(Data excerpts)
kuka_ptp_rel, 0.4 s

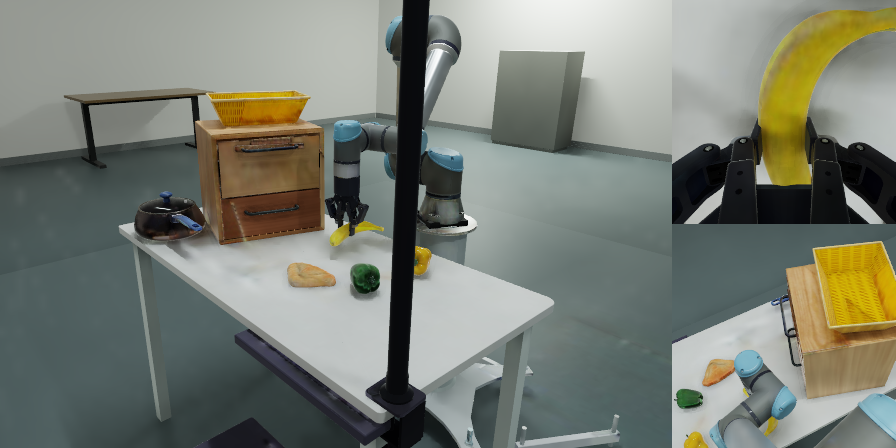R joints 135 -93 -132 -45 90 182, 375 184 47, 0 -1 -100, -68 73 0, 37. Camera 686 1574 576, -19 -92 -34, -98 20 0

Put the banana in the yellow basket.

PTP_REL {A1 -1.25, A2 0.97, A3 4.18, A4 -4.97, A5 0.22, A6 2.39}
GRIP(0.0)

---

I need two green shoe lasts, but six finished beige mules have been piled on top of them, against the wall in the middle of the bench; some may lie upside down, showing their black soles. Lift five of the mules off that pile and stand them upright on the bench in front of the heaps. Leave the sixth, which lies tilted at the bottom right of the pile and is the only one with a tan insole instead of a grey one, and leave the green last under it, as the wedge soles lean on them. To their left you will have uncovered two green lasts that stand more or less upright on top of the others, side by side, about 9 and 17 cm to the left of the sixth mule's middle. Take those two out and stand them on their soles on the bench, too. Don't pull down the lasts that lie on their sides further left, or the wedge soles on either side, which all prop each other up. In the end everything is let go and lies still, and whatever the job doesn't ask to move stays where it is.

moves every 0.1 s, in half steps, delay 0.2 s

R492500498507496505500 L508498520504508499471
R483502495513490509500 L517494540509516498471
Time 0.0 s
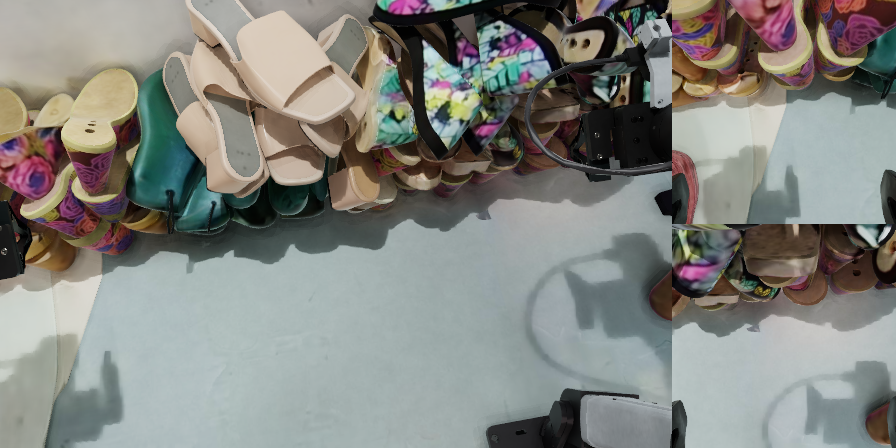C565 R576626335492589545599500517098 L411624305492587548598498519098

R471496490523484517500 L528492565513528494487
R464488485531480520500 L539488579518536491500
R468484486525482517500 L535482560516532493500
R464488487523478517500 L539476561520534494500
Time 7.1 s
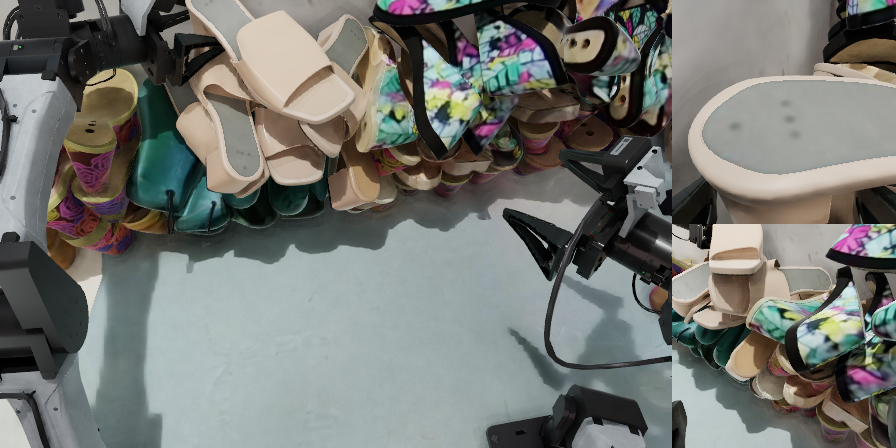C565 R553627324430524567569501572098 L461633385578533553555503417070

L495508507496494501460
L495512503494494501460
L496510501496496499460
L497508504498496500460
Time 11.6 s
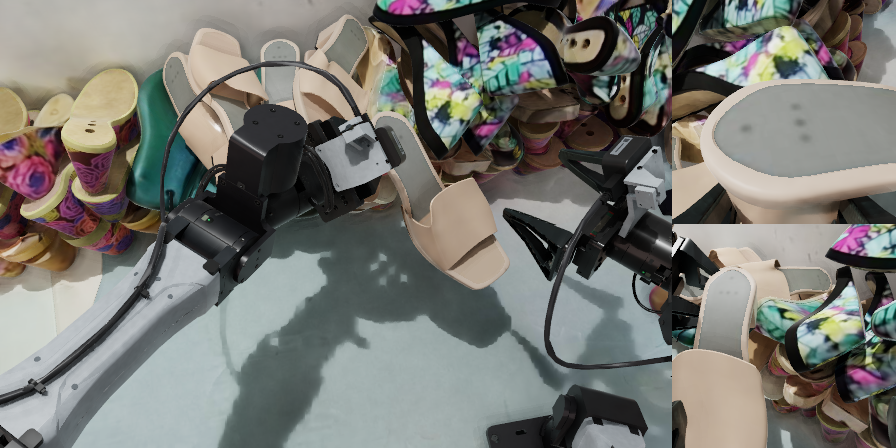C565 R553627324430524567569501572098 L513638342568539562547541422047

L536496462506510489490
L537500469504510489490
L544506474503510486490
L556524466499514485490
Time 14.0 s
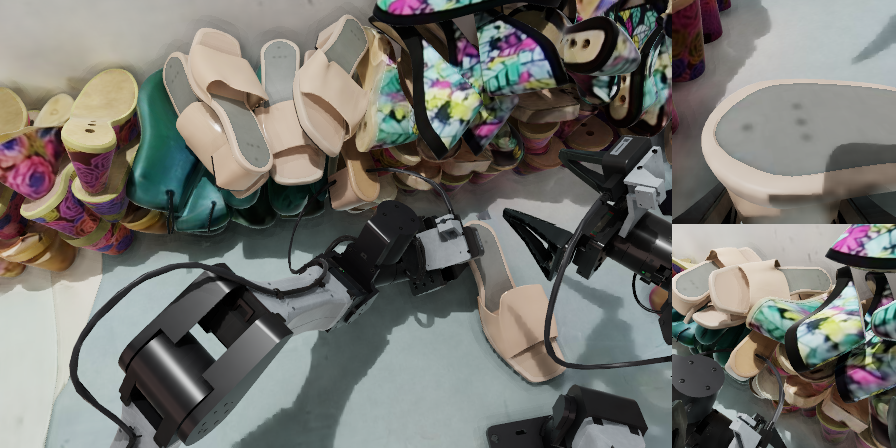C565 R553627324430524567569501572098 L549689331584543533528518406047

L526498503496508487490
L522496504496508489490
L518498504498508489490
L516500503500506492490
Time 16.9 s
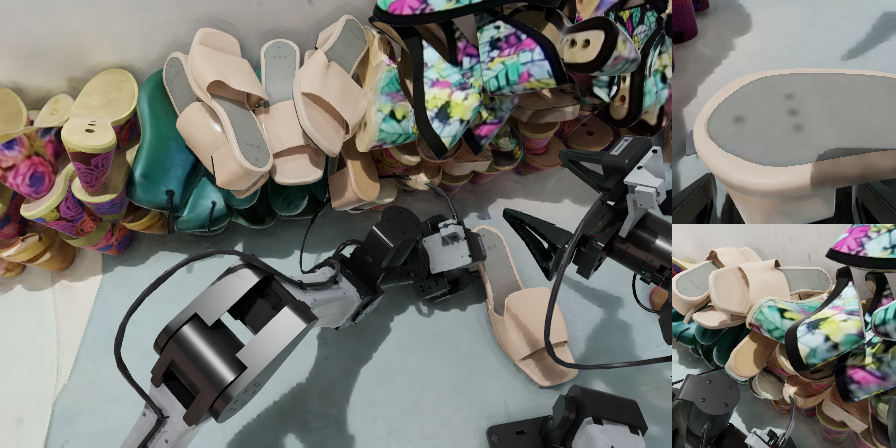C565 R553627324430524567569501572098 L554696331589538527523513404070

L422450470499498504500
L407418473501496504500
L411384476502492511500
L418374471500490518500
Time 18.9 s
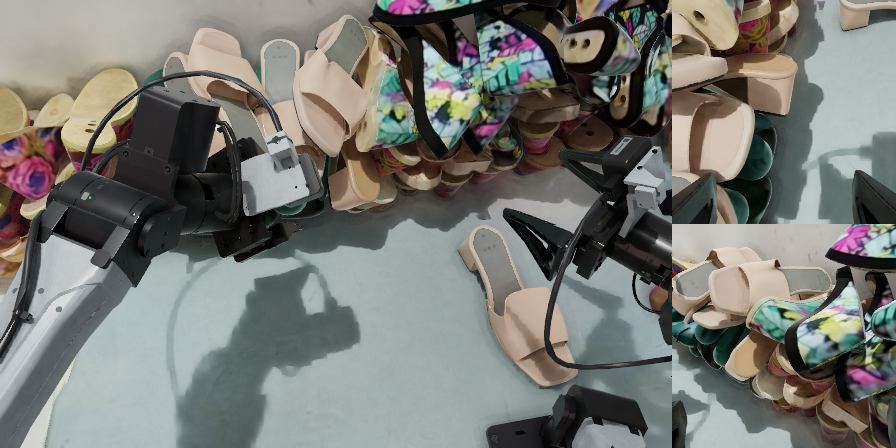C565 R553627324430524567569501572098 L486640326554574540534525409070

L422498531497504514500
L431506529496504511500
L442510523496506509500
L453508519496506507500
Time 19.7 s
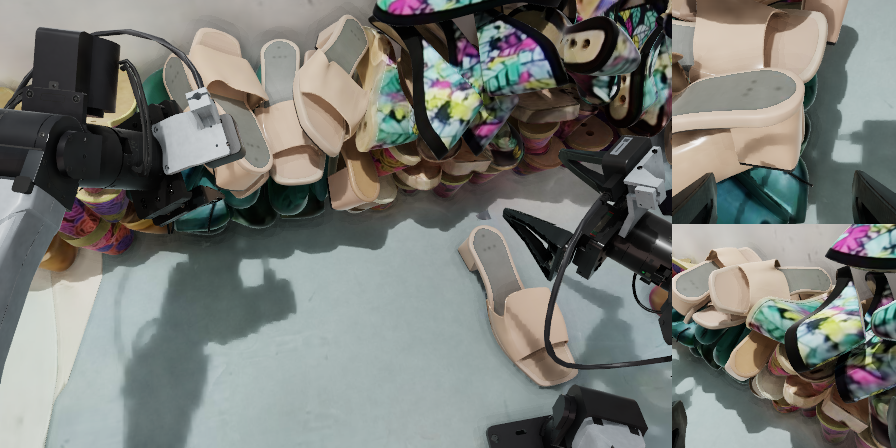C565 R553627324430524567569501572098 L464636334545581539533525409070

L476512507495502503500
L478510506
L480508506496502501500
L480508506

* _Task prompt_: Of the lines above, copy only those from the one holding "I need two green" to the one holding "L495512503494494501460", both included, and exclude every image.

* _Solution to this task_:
I need two green shoe lasts, but six finished beige mules have been piled on top of them, against the wall in the middle of the bench; some may lie upside down, showing their black soles. Lift five of the mules off that pile and stand them upright on the bench in front of the heaps. Leave the sixth, which lies tilted at the bottom right of the pile and is the only one with a tan insole instead of a grey one, and leave the green last under it, as the wedge soles lean on them. To their left you will have uncovered two green lasts that stand more or less upright on top of the others, side by side, about 9 and 17 cm to the left of the sixth mule's middle. Take those two out and stand them on their soles on the bench, too. Don't pull down the lasts that lie on their sides further left, or the wedge soles on either side, which all prop each other up. In the end everything is let go and lies still, and whatever the job doesn't ask to move stays where it is.

moves every 0.1 s, in half steps, delay 0.2 s

R492500498507496505500 L508498520504508499471
R483502495513490509500 L517494540509516498471
Time 0.0 s
C565 R576626335492589545599500517098 L411624305492587548598498519098

R471496490523484517500 L528492565513528494487
R464488485531480520500 L539488579518536491500
R468484486525482517500 L535482560516532493500
R464488487523478517500 L539476561520534494500
Time 7.1 s
C565 R553627324430524567569501572098 L461633385578533553555503417070

L495508507496494501460
L495512503494494501460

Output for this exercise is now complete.